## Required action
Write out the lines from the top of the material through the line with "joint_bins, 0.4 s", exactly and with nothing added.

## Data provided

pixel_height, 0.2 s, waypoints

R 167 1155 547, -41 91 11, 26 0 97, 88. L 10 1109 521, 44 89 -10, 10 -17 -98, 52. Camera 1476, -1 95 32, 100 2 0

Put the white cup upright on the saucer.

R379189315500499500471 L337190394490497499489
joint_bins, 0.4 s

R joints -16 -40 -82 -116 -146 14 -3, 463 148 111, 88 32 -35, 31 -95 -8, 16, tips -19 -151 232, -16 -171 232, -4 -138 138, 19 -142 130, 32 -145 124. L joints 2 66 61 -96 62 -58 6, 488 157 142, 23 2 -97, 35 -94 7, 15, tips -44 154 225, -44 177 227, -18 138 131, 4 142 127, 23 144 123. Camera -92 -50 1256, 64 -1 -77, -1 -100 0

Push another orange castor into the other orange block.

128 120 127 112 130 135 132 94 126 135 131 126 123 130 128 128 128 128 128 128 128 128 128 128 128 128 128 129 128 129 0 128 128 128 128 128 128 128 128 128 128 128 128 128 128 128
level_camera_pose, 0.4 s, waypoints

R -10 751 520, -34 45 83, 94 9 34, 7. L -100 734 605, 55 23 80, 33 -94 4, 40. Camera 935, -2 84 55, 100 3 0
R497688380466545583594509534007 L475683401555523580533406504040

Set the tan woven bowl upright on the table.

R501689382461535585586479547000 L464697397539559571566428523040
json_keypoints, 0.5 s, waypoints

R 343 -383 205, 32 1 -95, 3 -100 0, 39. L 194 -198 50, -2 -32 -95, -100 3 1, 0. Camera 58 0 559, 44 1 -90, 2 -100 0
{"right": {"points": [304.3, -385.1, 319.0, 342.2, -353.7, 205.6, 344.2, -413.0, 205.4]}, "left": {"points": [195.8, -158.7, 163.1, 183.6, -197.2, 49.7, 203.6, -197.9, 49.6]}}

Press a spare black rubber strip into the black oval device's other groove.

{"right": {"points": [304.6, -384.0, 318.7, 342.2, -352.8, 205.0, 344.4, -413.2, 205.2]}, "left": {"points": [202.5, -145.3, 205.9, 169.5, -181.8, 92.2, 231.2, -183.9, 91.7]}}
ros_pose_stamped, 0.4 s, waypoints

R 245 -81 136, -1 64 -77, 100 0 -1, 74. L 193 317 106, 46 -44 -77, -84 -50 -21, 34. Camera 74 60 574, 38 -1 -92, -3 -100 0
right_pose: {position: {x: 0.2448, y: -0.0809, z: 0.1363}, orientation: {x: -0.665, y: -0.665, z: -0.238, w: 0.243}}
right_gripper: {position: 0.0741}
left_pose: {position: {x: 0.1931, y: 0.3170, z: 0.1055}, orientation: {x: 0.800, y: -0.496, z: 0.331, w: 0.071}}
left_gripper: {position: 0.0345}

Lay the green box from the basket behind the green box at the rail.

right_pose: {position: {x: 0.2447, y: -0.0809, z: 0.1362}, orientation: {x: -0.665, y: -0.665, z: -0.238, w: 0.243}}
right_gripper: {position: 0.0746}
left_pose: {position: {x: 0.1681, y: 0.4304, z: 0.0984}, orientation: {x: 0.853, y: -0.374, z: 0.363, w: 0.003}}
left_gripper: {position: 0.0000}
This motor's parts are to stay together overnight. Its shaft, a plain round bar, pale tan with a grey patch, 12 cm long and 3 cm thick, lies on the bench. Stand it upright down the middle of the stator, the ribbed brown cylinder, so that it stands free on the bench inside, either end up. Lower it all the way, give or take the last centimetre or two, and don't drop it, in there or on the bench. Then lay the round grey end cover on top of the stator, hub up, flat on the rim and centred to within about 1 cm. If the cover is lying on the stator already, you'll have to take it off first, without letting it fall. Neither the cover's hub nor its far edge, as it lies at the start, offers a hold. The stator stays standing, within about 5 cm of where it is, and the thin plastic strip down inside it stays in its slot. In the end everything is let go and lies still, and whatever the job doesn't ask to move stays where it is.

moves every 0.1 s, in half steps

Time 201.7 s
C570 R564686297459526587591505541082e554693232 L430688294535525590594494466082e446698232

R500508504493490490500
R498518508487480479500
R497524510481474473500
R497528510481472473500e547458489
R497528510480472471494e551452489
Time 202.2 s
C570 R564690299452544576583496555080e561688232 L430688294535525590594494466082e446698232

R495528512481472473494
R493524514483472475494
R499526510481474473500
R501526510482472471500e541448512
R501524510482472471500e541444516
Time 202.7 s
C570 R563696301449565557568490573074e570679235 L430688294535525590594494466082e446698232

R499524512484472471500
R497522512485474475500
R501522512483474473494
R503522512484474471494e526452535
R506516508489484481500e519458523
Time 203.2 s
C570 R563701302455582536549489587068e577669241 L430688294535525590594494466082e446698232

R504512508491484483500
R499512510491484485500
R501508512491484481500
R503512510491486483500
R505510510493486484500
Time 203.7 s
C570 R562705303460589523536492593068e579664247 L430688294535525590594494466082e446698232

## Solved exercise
pixel_height, 0.2 s, waypoints

R 167 1155 547, -41 91 11, 26 0 97, 88. L 10 1109 521, 44 89 -10, 10 -17 -98, 52. Camera 1476, -1 95 32, 100 2 0

Put the white cup upright on the saucer.

R379189315500499500471 L337190394490497499489
joint_bins, 0.4 s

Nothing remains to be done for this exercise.